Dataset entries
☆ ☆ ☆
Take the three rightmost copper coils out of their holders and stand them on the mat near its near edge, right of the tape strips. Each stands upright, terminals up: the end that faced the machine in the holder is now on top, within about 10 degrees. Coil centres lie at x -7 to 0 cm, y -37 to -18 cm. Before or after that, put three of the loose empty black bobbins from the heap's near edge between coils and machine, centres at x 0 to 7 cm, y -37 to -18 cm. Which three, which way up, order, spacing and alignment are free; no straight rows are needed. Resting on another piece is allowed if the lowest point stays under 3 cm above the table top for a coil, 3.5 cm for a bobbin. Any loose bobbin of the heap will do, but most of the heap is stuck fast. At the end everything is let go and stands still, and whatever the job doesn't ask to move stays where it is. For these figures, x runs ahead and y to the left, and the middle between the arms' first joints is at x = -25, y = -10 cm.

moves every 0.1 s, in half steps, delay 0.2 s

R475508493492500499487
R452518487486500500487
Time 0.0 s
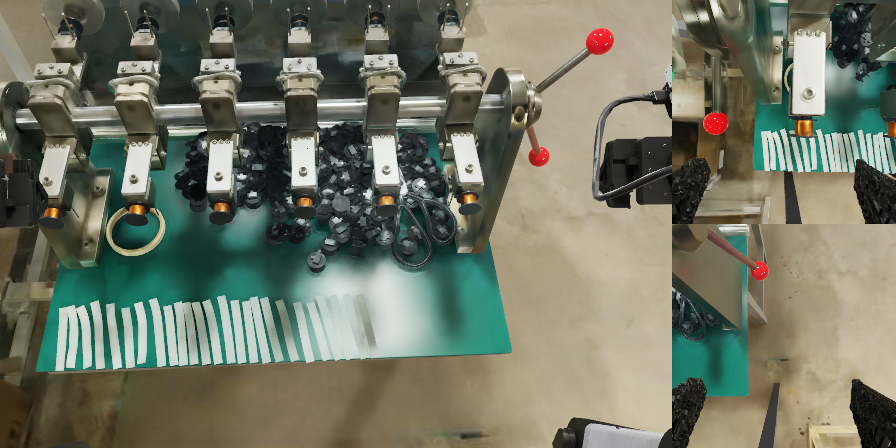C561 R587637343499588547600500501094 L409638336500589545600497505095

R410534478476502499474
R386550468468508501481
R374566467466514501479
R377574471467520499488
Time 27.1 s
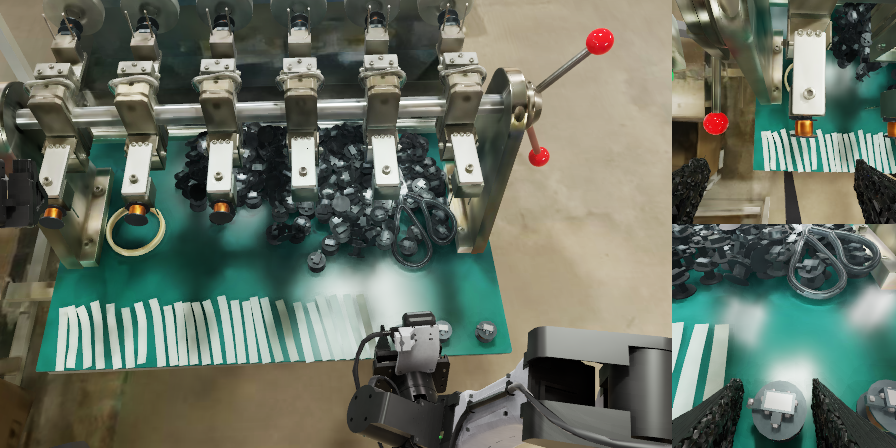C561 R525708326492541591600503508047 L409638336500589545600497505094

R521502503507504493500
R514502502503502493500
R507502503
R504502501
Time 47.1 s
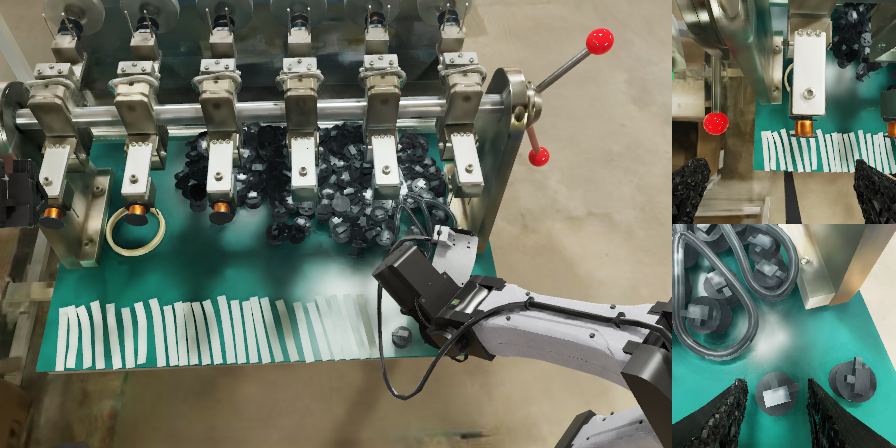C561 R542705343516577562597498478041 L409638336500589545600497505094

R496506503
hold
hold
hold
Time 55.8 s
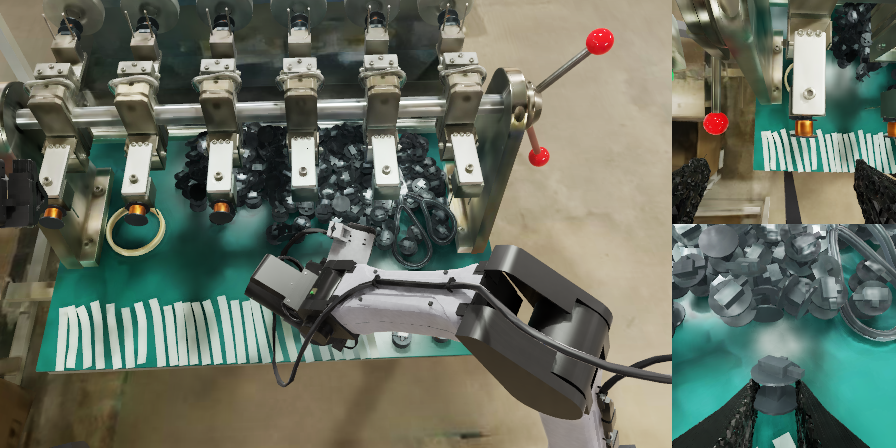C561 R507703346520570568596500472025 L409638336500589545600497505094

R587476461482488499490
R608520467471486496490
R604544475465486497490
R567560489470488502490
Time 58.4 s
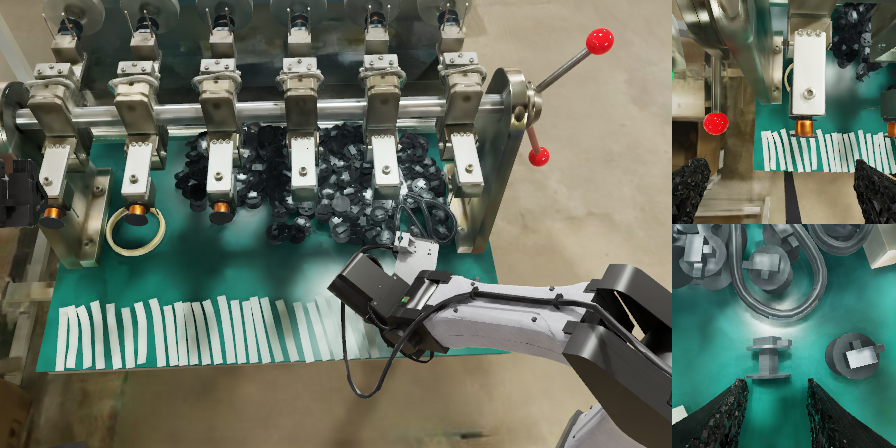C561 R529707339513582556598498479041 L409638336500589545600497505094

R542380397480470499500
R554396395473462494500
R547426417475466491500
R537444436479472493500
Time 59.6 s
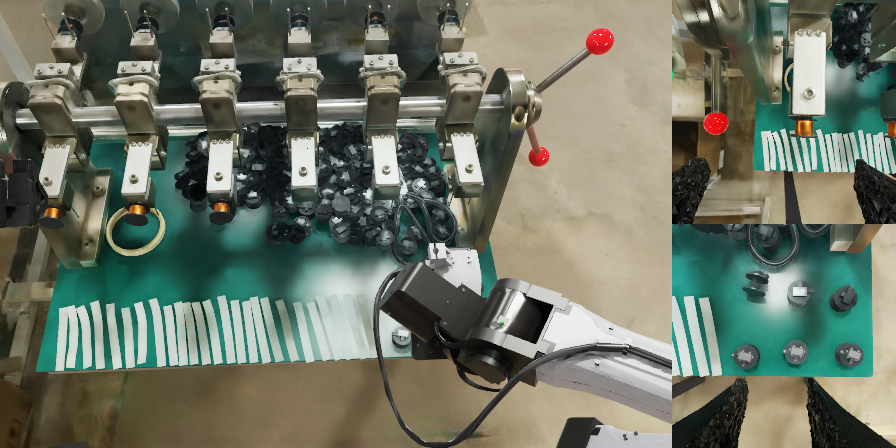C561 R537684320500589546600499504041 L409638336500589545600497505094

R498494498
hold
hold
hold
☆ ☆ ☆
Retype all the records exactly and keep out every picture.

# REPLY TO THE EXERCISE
Take the three rightmost copper coils out of their holders and stand them on the mat near its near edge, right of the tape strips. Each stands upright, terminals up: the end that faced the machine in the holder is now on top, within about 10 degrees. Coil centres lie at x -7 to 0 cm, y -37 to -18 cm. Before or after that, put three of the loose empty black bobbins from the heap's near edge between coils and machine, centres at x 0 to 7 cm, y -37 to -18 cm. Which three, which way up, order, spacing and alignment are free; no straight rows are needed. Resting on another piece is allowed if the lowest point stays under 3 cm above the table top for a coil, 3.5 cm for a bobbin. Any loose bobbin of the heap will do, but most of the heap is stuck fast. At the end everything is let go and stands still, and whatever the job doesn't ask to move stays where it is. For these figures, x runs ahead and y to the left, and the middle between the arms' first joints is at x = -25, y = -10 cm.

moves every 0.1 s, in half steps, delay 0.2 s

R475508493492500499487
R452518487486500500487
Time 0.0 s
C561 R587637343499588547600500501094 L409638336500589545600497505095

R410534478476502499474
R386550468468508501481
R374566467466514501479
R377574471467520499488
Time 27.1 s
C561 R525708326492541591600503508047 L409638336500589545600497505094

R521502503507504493500
R514502502503502493500
R507502503
R504502501
Time 47.1 s
C561 R542705343516577562597498478041 L409638336500589545600497505094

R496506503
hold
hold
hold
Time 55.8 s
C561 R507703346520570568596500472025 L409638336500589545600497505094

R587476461482488499490
R608520467471486496490
R604544475465486497490
R567560489470488502490
Time 58.4 s
C561 R529707339513582556598498479041 L409638336500589545600497505094

R542380397480470499500
R554396395473462494500
R547426417475466491500
R537444436479472493500
Time 59.6 s
C561 R537684320500589546600499504041 L409638336500589545600497505094

R498494498
hold
hold
hold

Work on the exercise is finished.